Consolidated Statements of Operations
...

Colbert is similar to the Cohere reranker in that it doesn't use the existing scores from vector and full-text searches. The results are similar to Cohere’s, except for the top 1 result.

LanceDB also supports other rerankers, including an experimental prompt-based OpenAI reranker, a Cross-encoder reranker, and others. Most of the results @ Top5 were found to be similar the ones shown above.

Subjectively, Cohere had a slight edge in getting the most relevant result (top 1), which the others missed, and considering it also included a network roundtrip, so the speed of 600ms is pretty impressive, too. This is also consistent with the evaluation results.

Rerankers speed(ms) comparison

Note: Cohere is an API-based reranker, and the speed is subject to internet connection quality

Bring your own reranker

Recognizing that ranking is a complex problem with varying requirements for every use case, hybrid Search in LanceDB is designed to be very flexible. You can easily plug in your own reranking logic.

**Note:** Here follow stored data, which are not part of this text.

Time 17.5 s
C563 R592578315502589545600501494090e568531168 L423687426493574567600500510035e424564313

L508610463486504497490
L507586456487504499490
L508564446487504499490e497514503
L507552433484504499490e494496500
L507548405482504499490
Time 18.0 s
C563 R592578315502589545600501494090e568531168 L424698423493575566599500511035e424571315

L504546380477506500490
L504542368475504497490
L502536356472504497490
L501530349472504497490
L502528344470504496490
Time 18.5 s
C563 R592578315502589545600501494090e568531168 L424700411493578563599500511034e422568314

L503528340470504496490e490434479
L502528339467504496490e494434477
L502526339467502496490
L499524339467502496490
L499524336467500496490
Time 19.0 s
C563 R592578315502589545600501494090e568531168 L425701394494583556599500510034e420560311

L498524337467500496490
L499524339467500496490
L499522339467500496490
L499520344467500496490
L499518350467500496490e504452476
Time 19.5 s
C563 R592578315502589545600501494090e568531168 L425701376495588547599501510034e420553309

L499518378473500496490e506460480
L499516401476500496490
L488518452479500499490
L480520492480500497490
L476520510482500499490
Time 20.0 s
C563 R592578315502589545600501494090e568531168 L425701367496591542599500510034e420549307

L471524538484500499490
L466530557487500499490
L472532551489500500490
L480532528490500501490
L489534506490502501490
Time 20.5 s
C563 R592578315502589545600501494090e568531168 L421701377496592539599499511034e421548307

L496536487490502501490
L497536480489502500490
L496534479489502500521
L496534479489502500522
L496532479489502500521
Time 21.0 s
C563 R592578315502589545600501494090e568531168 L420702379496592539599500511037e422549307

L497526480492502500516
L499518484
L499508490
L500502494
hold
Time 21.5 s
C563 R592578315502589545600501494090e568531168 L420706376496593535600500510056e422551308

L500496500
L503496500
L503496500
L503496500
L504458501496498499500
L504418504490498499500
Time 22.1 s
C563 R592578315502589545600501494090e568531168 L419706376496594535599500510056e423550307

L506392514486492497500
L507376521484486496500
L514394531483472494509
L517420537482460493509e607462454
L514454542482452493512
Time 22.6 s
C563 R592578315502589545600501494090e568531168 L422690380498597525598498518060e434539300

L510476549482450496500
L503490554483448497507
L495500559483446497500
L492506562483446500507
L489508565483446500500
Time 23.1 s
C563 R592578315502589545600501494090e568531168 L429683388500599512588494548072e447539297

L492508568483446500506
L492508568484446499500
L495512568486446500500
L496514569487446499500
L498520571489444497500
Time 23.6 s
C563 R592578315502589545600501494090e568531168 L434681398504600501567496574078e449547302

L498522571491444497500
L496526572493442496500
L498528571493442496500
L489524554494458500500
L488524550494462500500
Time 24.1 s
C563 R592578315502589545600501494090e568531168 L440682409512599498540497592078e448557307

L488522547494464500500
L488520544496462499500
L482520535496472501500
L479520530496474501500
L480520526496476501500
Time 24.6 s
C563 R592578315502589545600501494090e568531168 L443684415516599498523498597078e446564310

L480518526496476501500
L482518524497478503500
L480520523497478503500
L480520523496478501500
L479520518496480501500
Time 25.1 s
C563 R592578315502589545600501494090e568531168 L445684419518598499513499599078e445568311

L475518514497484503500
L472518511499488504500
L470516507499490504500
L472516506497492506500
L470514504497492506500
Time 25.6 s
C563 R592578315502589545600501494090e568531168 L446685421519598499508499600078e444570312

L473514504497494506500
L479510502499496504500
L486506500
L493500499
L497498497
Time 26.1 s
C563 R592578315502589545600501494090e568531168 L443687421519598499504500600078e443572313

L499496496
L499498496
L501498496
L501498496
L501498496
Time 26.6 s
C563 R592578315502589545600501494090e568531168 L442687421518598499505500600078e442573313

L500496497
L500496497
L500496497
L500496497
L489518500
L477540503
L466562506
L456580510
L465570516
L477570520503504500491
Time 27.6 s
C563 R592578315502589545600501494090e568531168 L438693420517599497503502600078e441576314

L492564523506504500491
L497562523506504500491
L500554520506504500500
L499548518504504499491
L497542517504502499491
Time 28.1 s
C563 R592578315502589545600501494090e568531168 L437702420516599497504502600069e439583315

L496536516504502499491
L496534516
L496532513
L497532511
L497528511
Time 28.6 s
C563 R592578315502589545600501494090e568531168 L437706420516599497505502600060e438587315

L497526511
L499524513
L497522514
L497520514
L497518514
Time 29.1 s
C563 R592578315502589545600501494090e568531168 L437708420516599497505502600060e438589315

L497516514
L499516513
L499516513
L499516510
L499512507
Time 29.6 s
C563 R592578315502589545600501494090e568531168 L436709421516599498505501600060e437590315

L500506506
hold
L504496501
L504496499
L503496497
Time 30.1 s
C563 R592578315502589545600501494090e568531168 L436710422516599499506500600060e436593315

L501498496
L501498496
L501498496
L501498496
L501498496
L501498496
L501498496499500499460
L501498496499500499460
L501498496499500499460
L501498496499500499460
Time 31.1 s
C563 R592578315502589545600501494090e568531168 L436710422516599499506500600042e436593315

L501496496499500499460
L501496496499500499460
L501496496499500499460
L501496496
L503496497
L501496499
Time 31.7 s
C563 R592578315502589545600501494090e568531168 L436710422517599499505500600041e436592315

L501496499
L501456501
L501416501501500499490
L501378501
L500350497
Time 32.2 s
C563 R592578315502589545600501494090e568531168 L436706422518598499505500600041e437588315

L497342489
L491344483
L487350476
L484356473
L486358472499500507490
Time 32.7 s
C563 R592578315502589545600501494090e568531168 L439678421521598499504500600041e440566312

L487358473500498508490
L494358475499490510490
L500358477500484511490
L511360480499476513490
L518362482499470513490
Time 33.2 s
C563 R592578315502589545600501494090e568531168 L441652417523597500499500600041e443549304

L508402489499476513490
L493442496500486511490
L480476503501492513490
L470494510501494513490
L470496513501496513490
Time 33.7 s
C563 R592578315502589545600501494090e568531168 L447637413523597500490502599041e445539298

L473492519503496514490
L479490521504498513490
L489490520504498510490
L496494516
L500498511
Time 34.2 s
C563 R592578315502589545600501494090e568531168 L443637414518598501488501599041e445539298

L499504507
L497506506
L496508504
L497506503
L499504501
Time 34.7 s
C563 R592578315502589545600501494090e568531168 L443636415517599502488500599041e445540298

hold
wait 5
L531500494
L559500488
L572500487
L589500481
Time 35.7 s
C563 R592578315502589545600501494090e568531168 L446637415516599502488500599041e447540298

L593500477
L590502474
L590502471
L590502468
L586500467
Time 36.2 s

To do so, you can implement the base Reranker class as follows:

from lancedb.rerankers import Reranker

class MyCustomReranker(Reranker):
    def rerank_hybrid(self, query: str, vector_results: pa.Table, fts_results: pa.Table)-> pa.Table:
        combined_results = self.merge(vector_results, fts_results) # Or custom merge algo
        # Custom Reranking logic here

        return combined_results

reranker = MyCustomReranker()
table.search((vector_query, query)).rerank(reranker=reranker).to_pandas()

We’ve shown how you can apply reranking to significantly improve your retrieval quality with relatively small additions to your code base (by only adding a small additional latency). For RAG applications, better retrieval can significantly improve downstream generation, so it’s worth spending some time trying out this feature on your existing LanceDB workflows. We’d love to hear back from the community wwhat you build with this exciting feature!